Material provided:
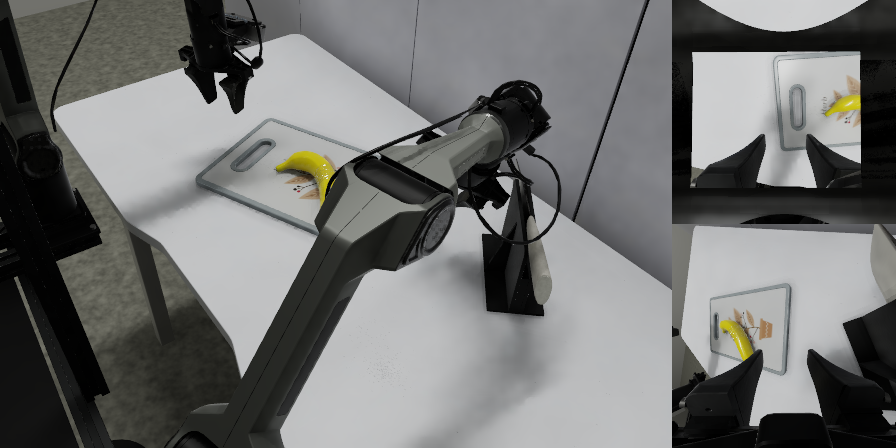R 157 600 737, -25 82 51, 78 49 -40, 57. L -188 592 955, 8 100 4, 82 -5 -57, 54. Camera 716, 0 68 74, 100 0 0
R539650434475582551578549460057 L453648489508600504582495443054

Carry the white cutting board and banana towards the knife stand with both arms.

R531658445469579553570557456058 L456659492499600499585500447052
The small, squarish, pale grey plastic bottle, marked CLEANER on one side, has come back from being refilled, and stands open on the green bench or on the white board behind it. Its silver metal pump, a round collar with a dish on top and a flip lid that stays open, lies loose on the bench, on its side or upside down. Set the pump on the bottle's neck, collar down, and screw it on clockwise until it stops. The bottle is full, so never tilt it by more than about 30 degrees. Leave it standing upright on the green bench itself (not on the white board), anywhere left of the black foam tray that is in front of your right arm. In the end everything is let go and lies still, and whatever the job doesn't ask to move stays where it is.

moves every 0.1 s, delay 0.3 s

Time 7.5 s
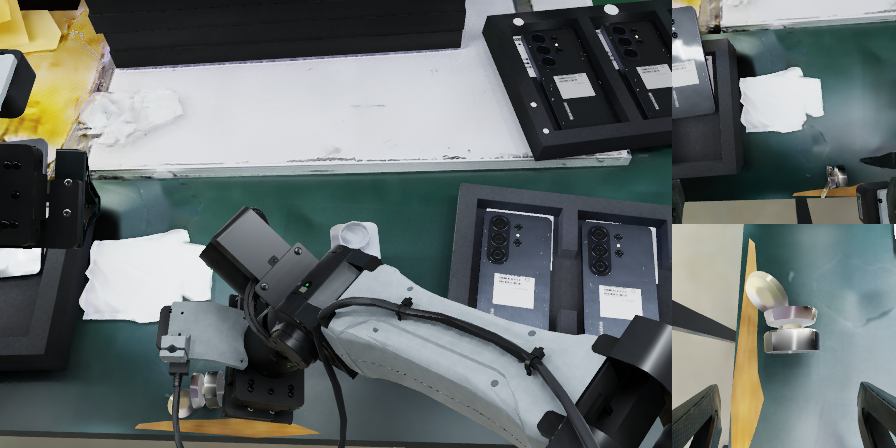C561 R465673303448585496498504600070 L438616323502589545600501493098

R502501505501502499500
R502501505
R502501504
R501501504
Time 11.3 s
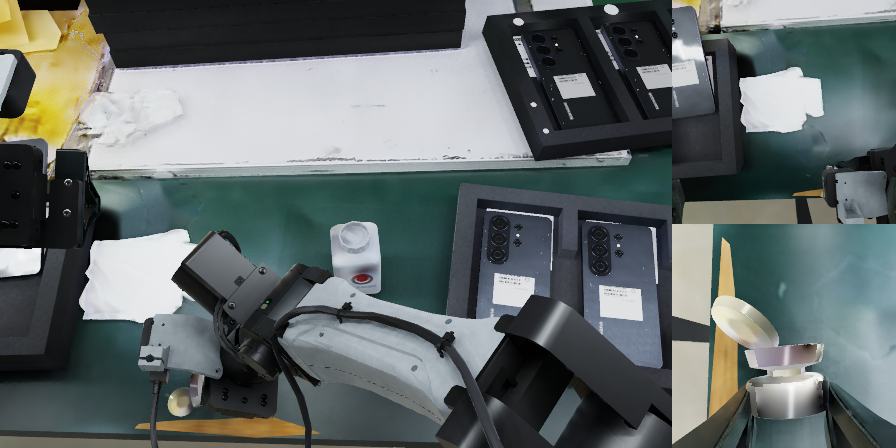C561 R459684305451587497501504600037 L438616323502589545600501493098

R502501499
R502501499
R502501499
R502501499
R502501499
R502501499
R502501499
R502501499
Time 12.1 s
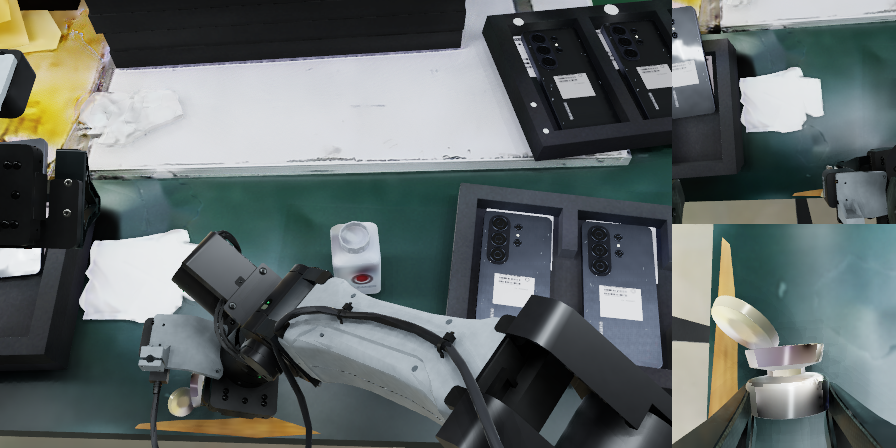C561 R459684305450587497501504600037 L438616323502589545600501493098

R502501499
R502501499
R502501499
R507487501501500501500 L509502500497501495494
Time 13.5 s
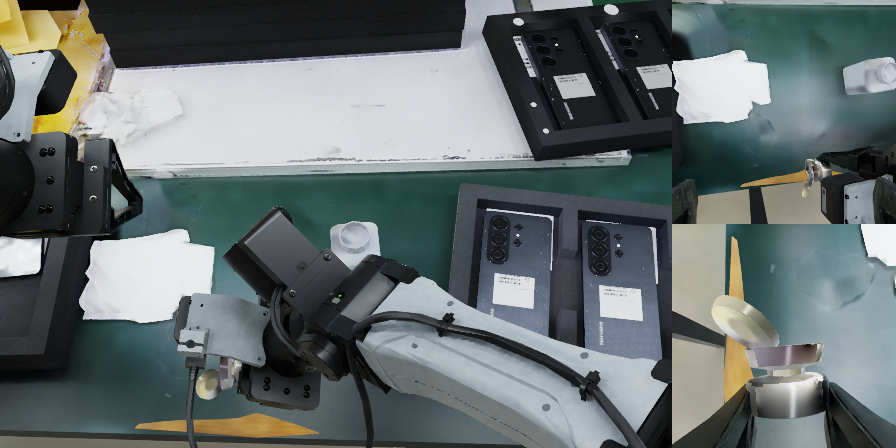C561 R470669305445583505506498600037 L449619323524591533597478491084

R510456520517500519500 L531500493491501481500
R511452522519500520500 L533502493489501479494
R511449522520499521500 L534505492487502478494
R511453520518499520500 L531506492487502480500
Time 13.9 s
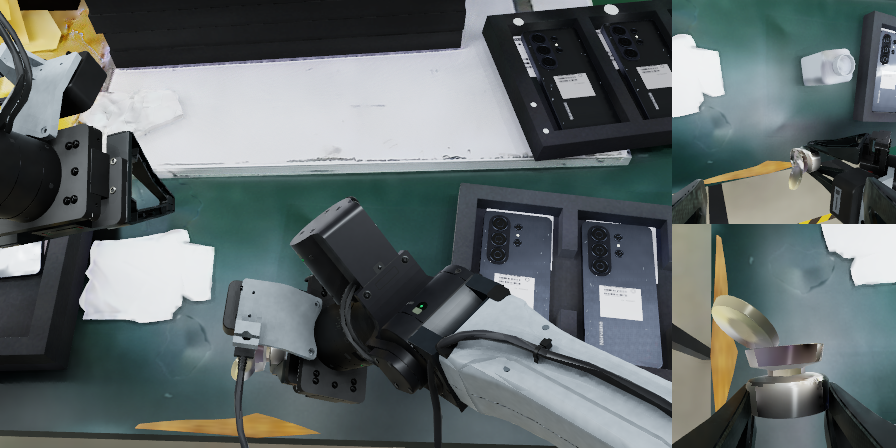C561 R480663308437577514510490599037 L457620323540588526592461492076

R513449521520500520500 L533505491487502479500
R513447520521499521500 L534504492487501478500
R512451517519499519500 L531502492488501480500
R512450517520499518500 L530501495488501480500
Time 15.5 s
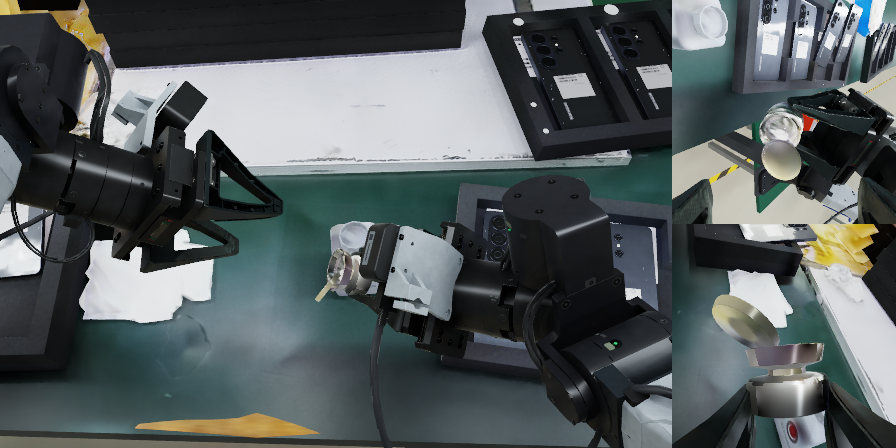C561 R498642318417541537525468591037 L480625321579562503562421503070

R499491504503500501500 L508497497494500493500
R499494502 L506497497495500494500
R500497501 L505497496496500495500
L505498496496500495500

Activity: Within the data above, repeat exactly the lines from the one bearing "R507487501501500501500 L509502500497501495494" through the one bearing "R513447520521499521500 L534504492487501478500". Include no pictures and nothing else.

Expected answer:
R507487501501500501500 L509502500497501495494
Time 13.5 s
C561 R470669305445583505506498600037 L449619323524591533597478491084

R510456520517500519500 L531500493491501481500
R511452522519500520500 L533502493489501479494
R511449522520499521500 L534505492487502478494
R511453520518499520500 L531506492487502480500
Time 13.9 s
C561 R480663308437577514510490599037 L457620323540588526592461492076

R513449521520500520500 L533505491487502479500
R513447520521499521500 L534504492487501478500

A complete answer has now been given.